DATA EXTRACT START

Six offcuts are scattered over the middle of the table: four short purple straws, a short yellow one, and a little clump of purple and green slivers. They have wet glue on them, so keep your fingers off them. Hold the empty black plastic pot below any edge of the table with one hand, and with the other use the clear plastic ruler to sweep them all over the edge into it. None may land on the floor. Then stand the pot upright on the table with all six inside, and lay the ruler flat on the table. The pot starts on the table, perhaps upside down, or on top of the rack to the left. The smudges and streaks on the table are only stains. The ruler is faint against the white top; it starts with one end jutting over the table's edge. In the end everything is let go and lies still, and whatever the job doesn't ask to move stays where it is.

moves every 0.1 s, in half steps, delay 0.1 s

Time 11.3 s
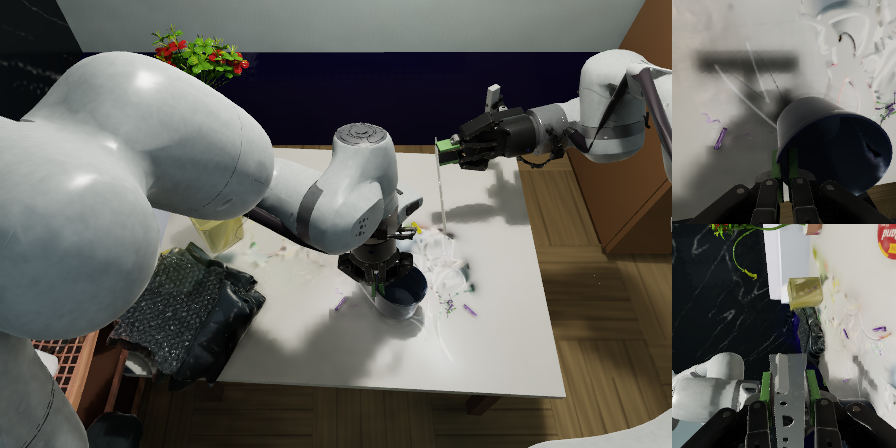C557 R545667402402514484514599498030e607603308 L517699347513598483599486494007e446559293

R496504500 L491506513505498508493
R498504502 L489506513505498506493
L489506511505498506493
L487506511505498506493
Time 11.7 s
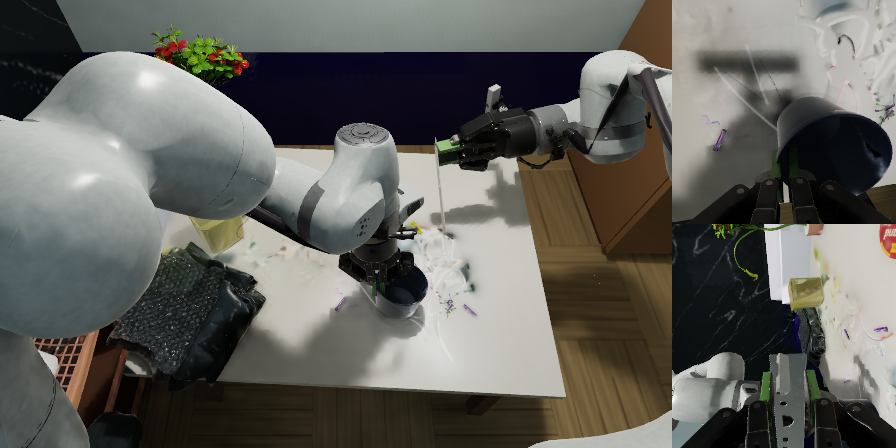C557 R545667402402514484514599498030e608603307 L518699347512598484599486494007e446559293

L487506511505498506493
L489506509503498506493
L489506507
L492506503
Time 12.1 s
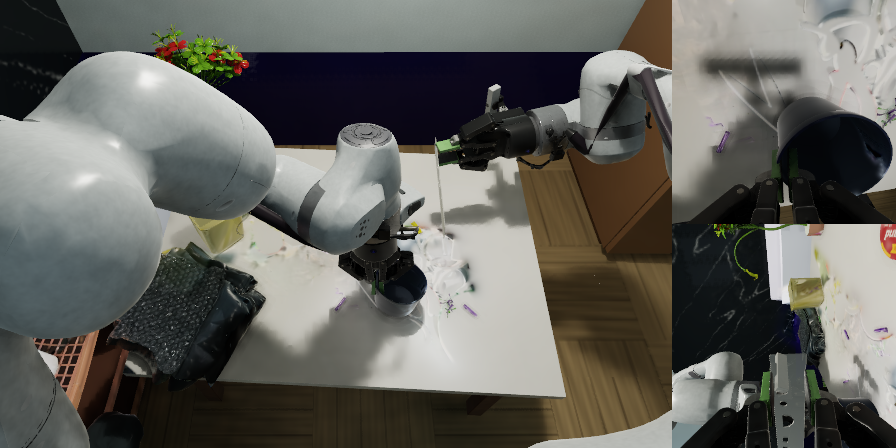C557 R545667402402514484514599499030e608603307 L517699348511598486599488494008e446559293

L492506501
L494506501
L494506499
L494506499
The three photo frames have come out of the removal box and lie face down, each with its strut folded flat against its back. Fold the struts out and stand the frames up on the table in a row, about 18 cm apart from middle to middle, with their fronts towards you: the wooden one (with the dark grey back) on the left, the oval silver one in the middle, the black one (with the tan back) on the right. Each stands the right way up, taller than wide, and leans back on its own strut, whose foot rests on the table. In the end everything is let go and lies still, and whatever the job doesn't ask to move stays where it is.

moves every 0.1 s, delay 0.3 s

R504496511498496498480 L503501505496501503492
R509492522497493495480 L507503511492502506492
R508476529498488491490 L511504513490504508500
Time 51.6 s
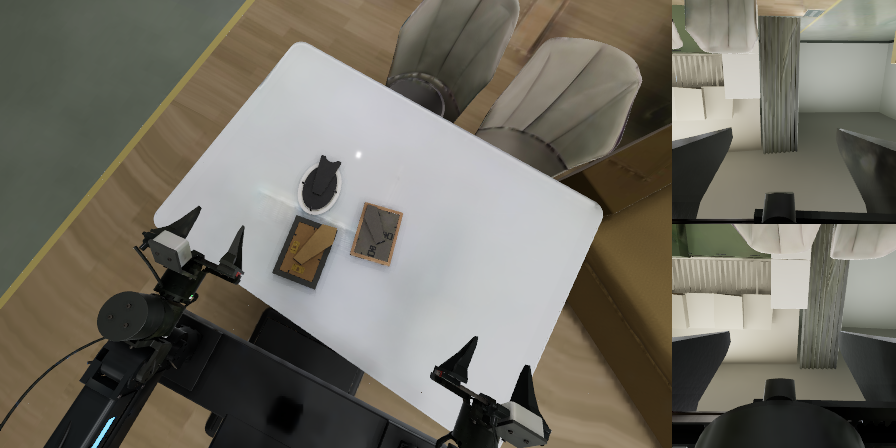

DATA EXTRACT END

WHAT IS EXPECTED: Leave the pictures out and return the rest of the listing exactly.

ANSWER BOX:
Six offcuts are scattered over the middle of the table: four short purple straws, a short yellow one, and a little clump of purple and green slivers. They have wet glue on them, so keep your fingers off them. Hold the empty black plastic pot below any edge of the table with one hand, and with the other use the clear plastic ruler to sweep them all over the edge into it. None may land on the floor. Then stand the pot upright on the table with all six inside, and lay the ruler flat on the table. The pot starts on the table, perhaps upside down, or on top of the rack to the left. The smudges and streaks on the table are only stains. The ruler is faint against the white top; it starts with one end jutting over the table's edge. In the end everything is let go and lies still, and whatever the job doesn't ask to move stays where it is.

moves every 0.1 s, in half steps, delay 0.1 s

Time 11.3 s
C557 R545667402402514484514599498030e607603308 L517699347513598483599486494007e446559293

R496504500 L491506513505498508493
R498504502 L489506513505498506493
L489506511505498506493
L487506511505498506493
Time 11.7 s
C557 R545667402402514484514599498030e608603307 L518699347512598484599486494007e446559293

L487506511505498506493
L489506509503498506493
L489506507
L492506503
Time 12.1 s
C557 R545667402402514484514599499030e608603307 L517699348511598486599488494008e446559293

L492506501
L494506501
L494506499
L494506499
The three photo frames have come out of the removal box and lie face down, each with its strut folded flat against its back. Fold the struts out and stand the frames up on the table in a row, about 18 cm apart from middle to middle, with their fronts towards you: the wooden one (with the dark grey back) on the left, the oval silver one in the middle, the black one (with the tan back) on the right. Each stands the right way up, taller than wide, and leans back on its own strut, whose foot rests on the table. In the end everything is let go and lies still, and whatever the job doesn't ask to move stays where it is.

moves every 0.1 s, delay 0.3 s

R504496511498496498480 L503501505496501503492
R509492522497493495480 L507503511492502506492
R508476529498488491490 L511504513490504508500
Time 51.6 s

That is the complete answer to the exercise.